Numa autocrítica franca e refrescante para um membro do STF, o ministro Luiz Fux disse que o Brasil “não tem governo de juízes” e que um “protagonismo deletério” está “corroendo a credibilidade dos tribunais.”
Fux estava proferindo seu voto sobre a descriminalização do porte da maconha, mas o ministro falou mais amplamente sobre a competência do tribunal e fez uma reflexão – em suas palavras, um ‘exame de consciência’ — que em muitos aspectos acolheu as críticas crescentes da sociedade sobre um protagonismo exacerbado do STF.
“Não se podem desconsiderar as críticas — em vozes mais ou menos nítidas e intensas – de que o Poder Judiciário estaria se ocupando de atribuições próprias dos canais de legítima expressão da vontade popular, reservada apenas aos poderes integrados por mandatários eleitos,” disse Fux. “Nós não somos juízes eleitos. O Brasil não tem governo de juízes!”
Mas o ministro atribui grande parte do problema ao sistema político – Executivo e Legislativo – que não querem o ônus de decisões impopulares e empurram os impasses para a Corte.
Para ele, o Judiciário é instado “cotidianamente” a decidir questões “para as quais não dispõe de capacidade institucional.”
“As instâncias próprias não resolvem os problemas e o preço social é pago pelo Judiciário! Por quê?
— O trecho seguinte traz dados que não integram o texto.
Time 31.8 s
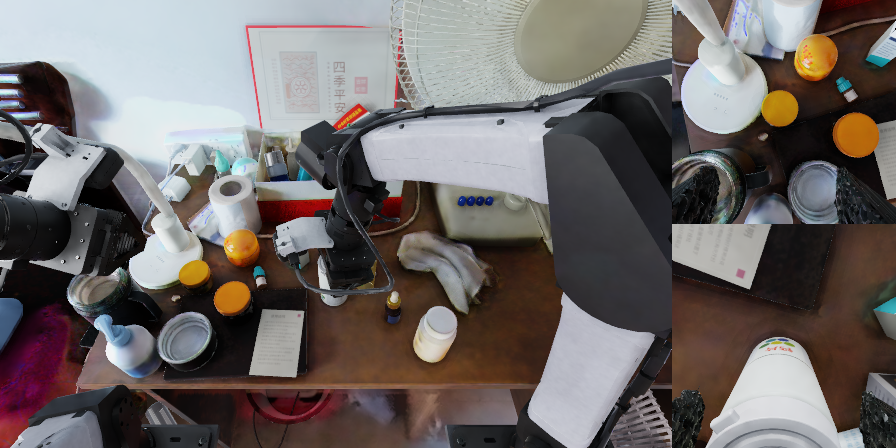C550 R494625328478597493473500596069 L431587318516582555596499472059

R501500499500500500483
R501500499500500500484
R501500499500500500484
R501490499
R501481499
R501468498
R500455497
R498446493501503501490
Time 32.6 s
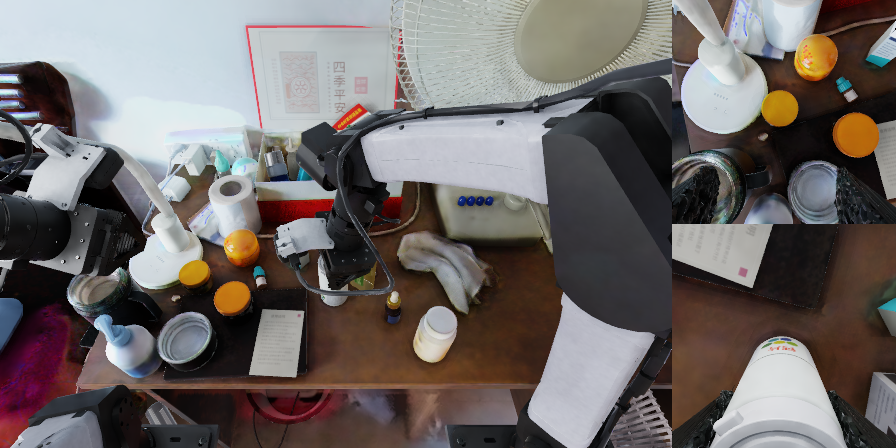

Porque nós não somos juízes eleitos e não devemos satisfação ao eleitor. ‘Então manda pro Judiciário!’”
Segundo Fux, “o uso imoderado das ações constitucionais” tem feito com que o Supremo ”passe a não gozar da confiança legítima da sociedade.”
Segundo Fux, “essa prática tem exposto o Judiciário – em especial o STF – a um protagonismo deletério, corroendo a credibilidade dos tribunais quando decidem questões permeadas por desacordos morais que deveriam ser decididas na arena política.”
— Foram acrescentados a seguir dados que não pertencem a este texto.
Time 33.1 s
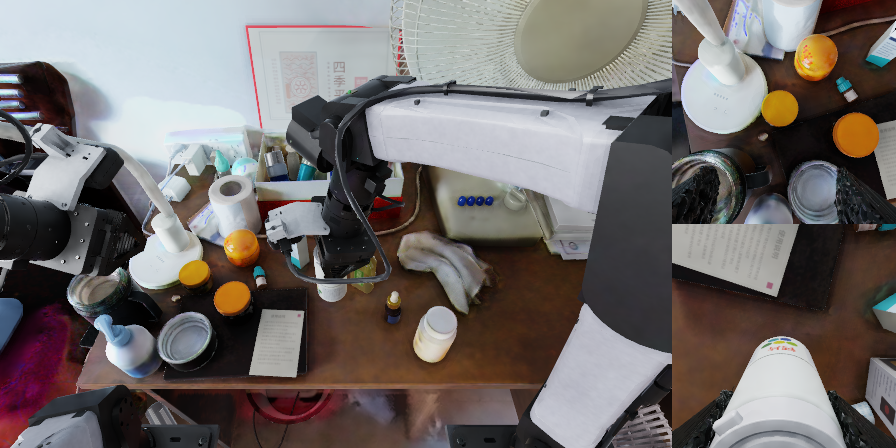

“É lá [na política] que tem que ser decidido! É lá que tem que pagar o preço social! Não é que nós tenhamos receio – mas nós temos que ter deferência, porque no Estado democrático a instância maior é o Parlamento. No Estado democrático a instância maior é o Parlamento!” disse e repetiu.
Para o Ministro, “pior do que não saber Direito é um juiz que não tem coerência. Também estou dizendo isso para mim, porque eu fiz este discurso [antes].”
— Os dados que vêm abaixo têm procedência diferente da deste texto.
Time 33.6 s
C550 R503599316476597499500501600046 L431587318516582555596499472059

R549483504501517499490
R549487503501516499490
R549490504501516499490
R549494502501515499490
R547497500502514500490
“Respeito todas as opiniões, [mas] estou fazendo um exame da minha consciência aqui. Essa disfuncionalidade desconhece que o STF não detém o monopólio das respostas e nem é o legítimo oráculo para todos os dilemas morais, políticos e econômicos da Nação. Tanto quanto possível, os poderes Legislativo e Executivo devem resolver interna corporis os seus próprios conflitos e arcar com as consequências políticas de suas próprias decisões.”
Para ele, “o Judiciário deve atuar movido pela virtude passiva – devolvendo à arena política-administrativa os temas que não lhe competem à luz da Constituição.”
O comentário de Fux mostra que pelo menos alguns membros da Corte estão sensíveis à percepção crescente na sociedade de que o STF adquiriu uma centralidade desproporcional na vida do País, decidindo das questões mais prosaicas às mais complexas.
Mas a autocrítica está longe de ser hegemônica no Supremo. O ‘exame de consciência’ de Fux vem cinco dias depois do ministro Dias Toffoli dizer que os juízes da Corte são legitimados “por 100 milhões de votos.”
“Se somarem os votos dos presidentes da República … aos votos dos senadores que nos aprovaram, todos aqui estamos legitimados em cerca de 100 milhões de votos,” Toffoli disse quinta-feira passada.